Before BERT: train models from scratch for each task. After BERT: pretrain once, fine-tune everywhere.
BERT showed that transformer encoders, pretrained on massive text, transfer amazingly to downstream tasks.
Key innovation: bidirectional
GPT: left-to-right only. Each position sees only previous tokens. BERT: bidirectional. Each position sees everything.
“The [MASK] sat on the mat”
BERT sees both “The” and “sat on the mat” to predict [MASK]. Much richer context.
See masked prediction: BERT Animation
Pretraining objectives
Masked Language Modeling (MLM)
- Take sentence
- Randomly mask 15% of tokens
- Predict the masked tokens
Not all masked tokens replaced with [MASK]:
- 80%: replace with [MASK]
- 10%: replace with random token
- 10%: keep original
This prevents model from only learning about [MASK] token.

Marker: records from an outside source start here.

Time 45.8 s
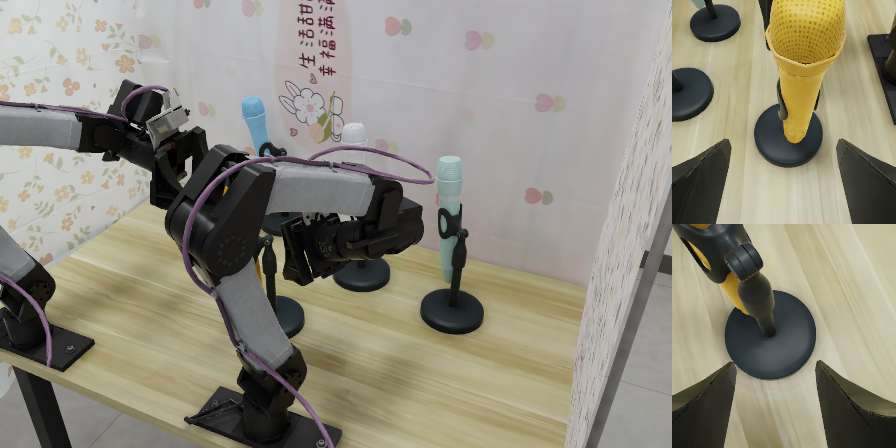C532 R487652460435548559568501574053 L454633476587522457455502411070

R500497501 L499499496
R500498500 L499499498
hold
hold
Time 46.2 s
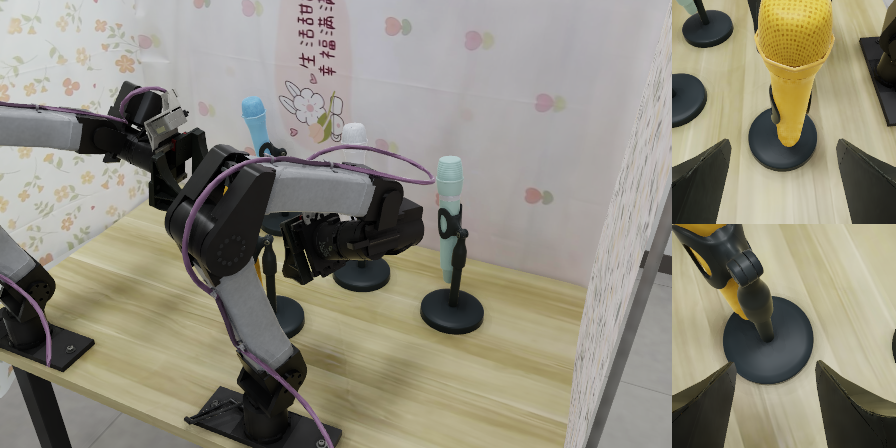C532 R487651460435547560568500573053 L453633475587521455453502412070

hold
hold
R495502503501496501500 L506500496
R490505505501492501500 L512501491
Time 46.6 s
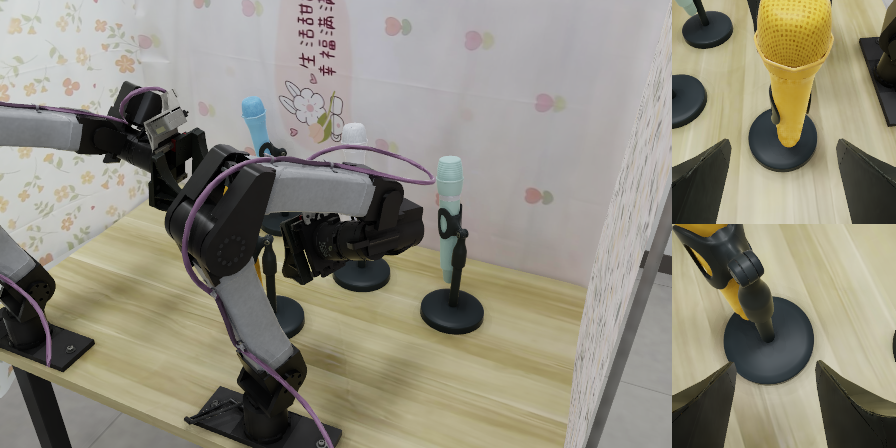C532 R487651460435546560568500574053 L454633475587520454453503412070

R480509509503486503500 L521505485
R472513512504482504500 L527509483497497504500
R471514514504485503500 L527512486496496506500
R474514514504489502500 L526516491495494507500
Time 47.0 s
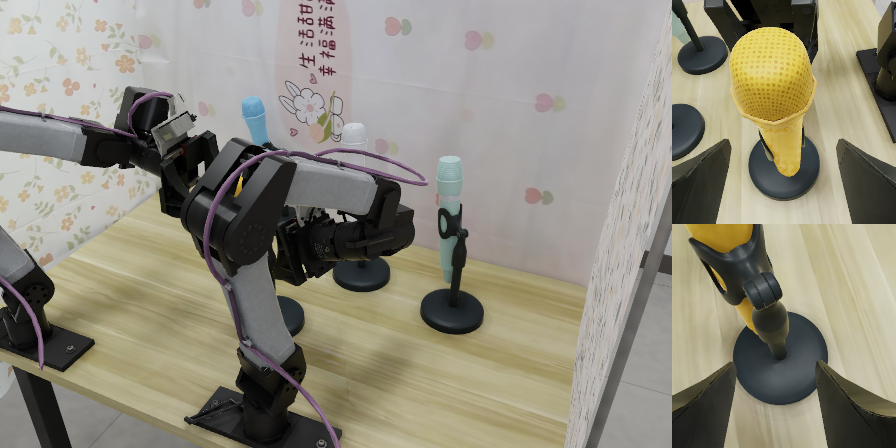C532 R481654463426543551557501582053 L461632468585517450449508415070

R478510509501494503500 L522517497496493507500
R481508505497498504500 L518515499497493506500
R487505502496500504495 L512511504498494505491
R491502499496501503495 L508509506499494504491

Next Sentence Prediction (NSP)
Given two sentences, predict if B follows A.
50% real pairs, 50% random.
Later research showed this isn’t crucial. RoBERTa drops it.
Architecture
Encoder-only transformer.
BERT-base: 12 layers, 768 hidden, 12 heads, 110M params BERT-large: 24 layers, 1024 hidden, 16 heads, 340M params
Special tokens:
- [CLS]: classification token (first position)
- [SEP]: separator between sentences
- [MASK]: masked token placeholder
Using BERT
For classification
Use [CLS] token representation:
from transformers import BertModel
model = BertModel.from_pretrained('bert-base-uncased')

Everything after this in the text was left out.